For their study, the researchers used 7–8 hours as the recommendation against which to compare the various results.

They note that while previous studies had examined the relationship between hours of sleep, deaths, and cardiovascular disease, they had not evaluated the effect of each hour of increase or decrease on the relationship. Also, none had evaluated the effect of sleep quality.

They suggest that their findings are significant because they highlight a problem with longer as opposed to shorter sleep, and that the greater the duration of sleep, the more severe the problem appears to be.

They also note that their study is the first to declare sleep quality as a risk factor for coronary heart disease and suggest that doctors should take into account “nonrestorative sleep (or ‘waking up unrefreshed’)” when they assess their patients.

The biology of the relationship between sleep duration, sleep quality, and cardiovascular diseases and mortality is unclear. Those who have studied it conclude that it is complex and involves many factors that interact with each other.

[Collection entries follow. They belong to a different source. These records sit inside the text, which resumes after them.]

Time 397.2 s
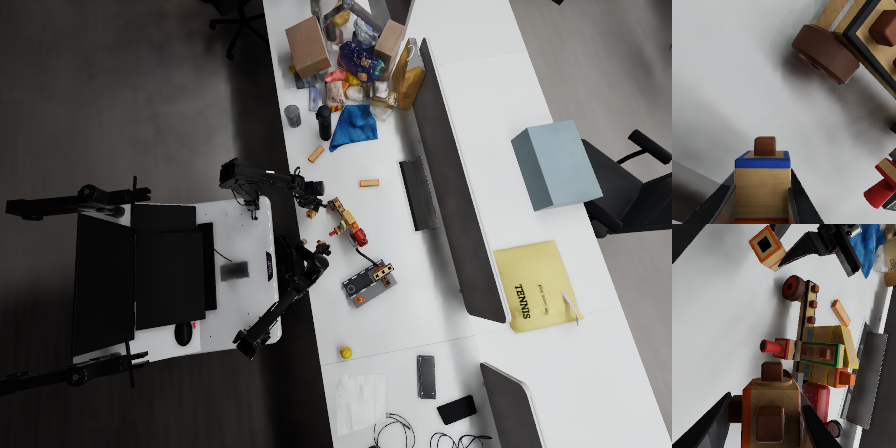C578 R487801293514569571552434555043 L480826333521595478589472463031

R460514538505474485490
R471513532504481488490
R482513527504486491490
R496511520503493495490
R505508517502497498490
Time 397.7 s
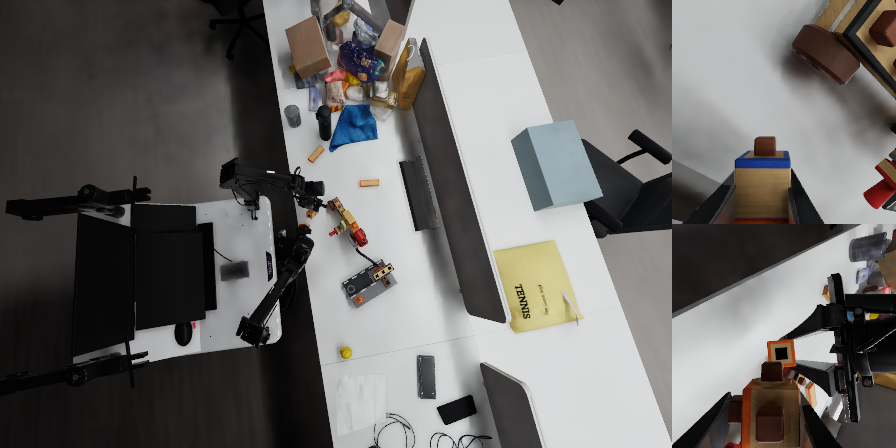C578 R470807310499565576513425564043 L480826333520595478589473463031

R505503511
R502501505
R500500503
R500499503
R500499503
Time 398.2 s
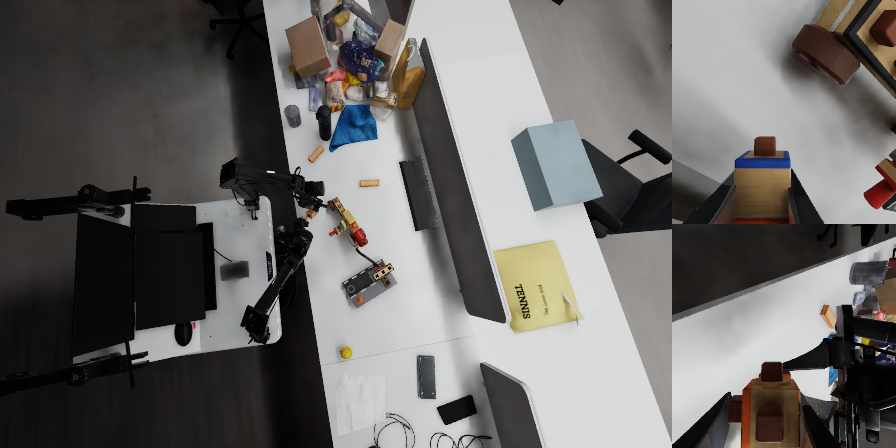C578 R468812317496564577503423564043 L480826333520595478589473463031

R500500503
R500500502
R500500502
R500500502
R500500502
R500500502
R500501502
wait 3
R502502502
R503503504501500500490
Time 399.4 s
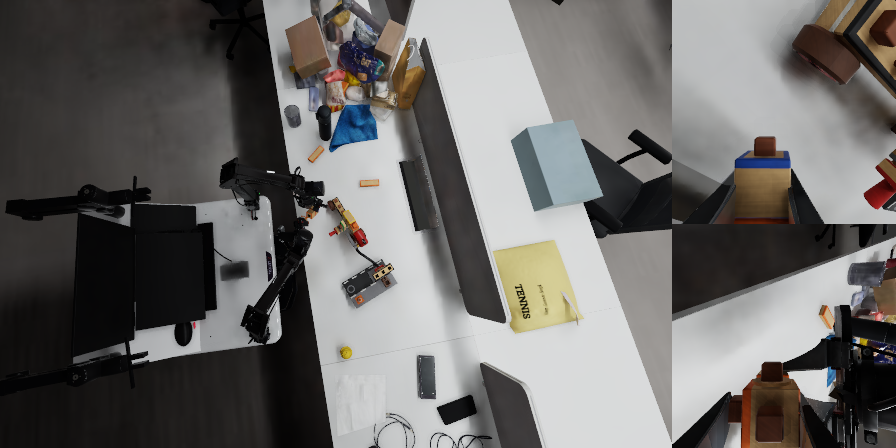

There is some evidence that insufficient sleep raises levels of the energy and appetite hormones leptin and ghrelin and that this can lead to obesity and impaired control of blood sugar. Reduced sleep can also promote inflammation, which some have linked to cardiovascular diseases and cancer.

Too much sleep may be linked to cardiovascular diseases because of existing conditions that increase fatigue. These include persistent inflammatory conditions and anemia.

Scientists also tie low physical activity, depression, unemployment, and low socioeconomic status to longer sleep. These may contribute to, but they could also mask, the link between longer sleep duration and cardiovascular disease and risk of death.

Dr. Kwok remarks that in modern society sleep is subject to many “cultural, social, psychological, behavioral, pathophysiological, and environmental influences.”

These influences arise for many different reasons. He lists examples ranging from caring for children and other relatives, to shift-working, mental and physical illnesses, and the “24-hour availability of commodities.”

Our findings have important implications as clinicians should have greater consideration for exploring sleep duration and quality during consultations.”